TLS and Signals
In general access to TLS is not asynchronous-siginal safe.
There are two potentially dangerous scenarios:
Secnario 1: Non-atomic initialization:
One specific case which causes problems is access to a TLS variable from a signal handling function that is part of a dynamically shared object loaded via dlopen. Such access to TLS variagles must be done via the general dynamic model (GD) and that model supports lazy initialization. If a thread is in the middle of initializing TLS, is interrupted by a signal that uses TLS, then the code in the signal handler may fault since TLS is only partially initialized.
Scenario 2: Asynchronous-signal unsafe functions called during lazy initialization:
Another case appears to be especially easily triggered via SIGPROF profiling:
- There is an existing thread.
- The program does a dlopen of a shared library that uses TLS.
- The shared library installs a signal handler that refers to a TLS variable.
- The signal handler is called on the existing thread.

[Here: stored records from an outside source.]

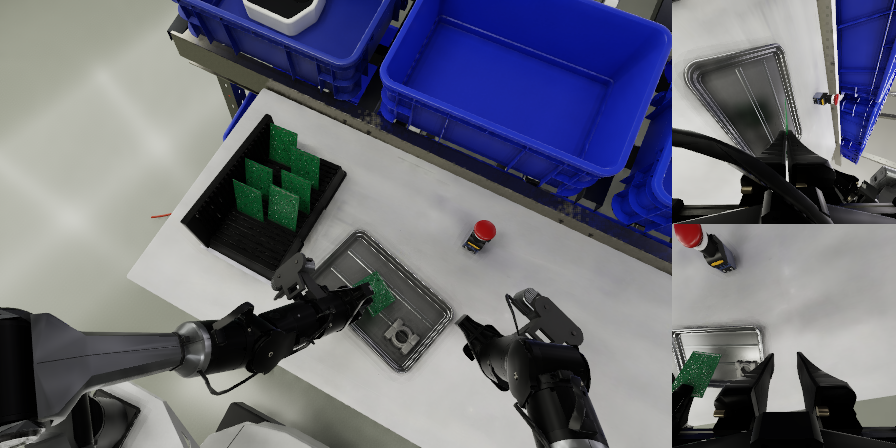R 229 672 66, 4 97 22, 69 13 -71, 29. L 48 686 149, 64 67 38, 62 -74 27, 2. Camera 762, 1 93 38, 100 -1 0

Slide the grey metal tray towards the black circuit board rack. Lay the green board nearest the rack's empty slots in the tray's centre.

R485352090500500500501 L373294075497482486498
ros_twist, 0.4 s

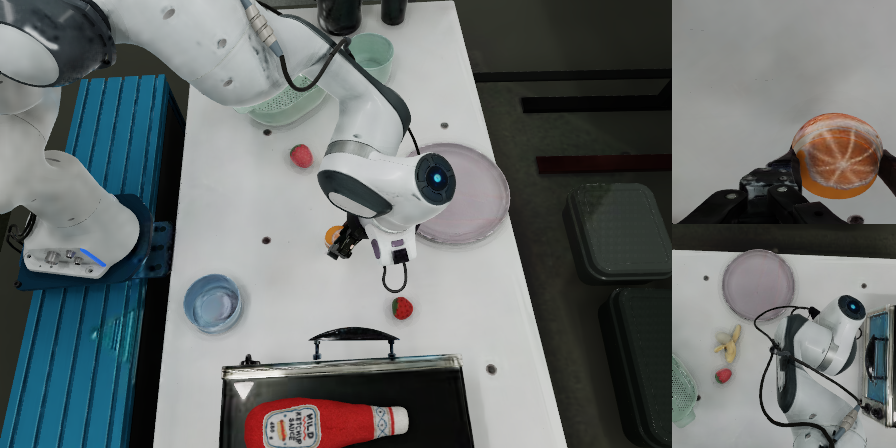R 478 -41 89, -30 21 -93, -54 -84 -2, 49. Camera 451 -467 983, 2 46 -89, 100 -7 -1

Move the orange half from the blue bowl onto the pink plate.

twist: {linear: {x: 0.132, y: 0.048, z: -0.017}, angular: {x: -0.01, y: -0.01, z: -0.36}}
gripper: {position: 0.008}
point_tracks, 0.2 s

- Because shared library TLS variables are installed lazily, the existing thread does not yet have a copy of the TLS variable.
- Therefore the signal handlers TLS reference calls malloc.
- If the signal occurred during a call to malloc, which is not asynchronous-signal safe, we have a deadlock.
Upstream discussions:
An original discussion of the issues was started by Paul Pluzhnikov from Google:
https://sourceware.org/ml/libc-alpha/2012-06/msg00335.html
The discussion has been resurrected here:
https://sourceware.org/ml/libc-alpha/2013-09/msg00563.html
Design Considerations
- Discuss some alternative solutions to the problem at hand and why they were rejected.
- Are there any ISO C11 implications?
- ISO C11 wording in 7.14.1.1 p5:
{{{If the signal occurs other than as the result of calling the abort or raise function, the behavior is undefined if the signal handler refers to any object with static or thread storage duration that is not a lock-free atomic object other than by assigning a value to an object declared as volatile sig_atomic_t, or the signal handler calls any function in the standard library other than the abort function, the _Exit function, the quick_exit function, or the signal function with the first argument equal to the signal number corresponding to the signal that caused the invocation of the handler. Furthermore, if such a call to the signal function results in a SIG_ERR return, the value of errno is indeterminate.252) }}}
- Will our TLS variables become lock-free atomic objects?
- Post the patches for an implementation and allow time for upstream review and testing on various architectures.
- Provide detailed performance implications of the patches. Preference is to have some data that shows that standard uses of TLS are not negatively impacted.
- Provide changes to the manual to explain that accessing thread local storage is now async-signal safe and will be going forward.
- Consider providing some way to assure that old programs using TLS in a signal handler fail safe. If it can't be assured, explain why not.
- Similarly provide symbol versioning to prevent a new program from being run on an old glibc that doesn't provide AS-safe TLS vars.
- Provide proof that another arriving signal that interrupts the dynamic TLS setup won't cause the setup to fail.
- Provide proof that another thread calling fork that interrupts the dynamic TLS setup won't cause the setup to fail (similar to re-entrancy requirement, but should be considered separately).
- Provide proof that an asynchronous cancellation of the thread in the singal handler doing the dynamic TLS setup won't cause the setup to fail (again similar to re-entrancy ...).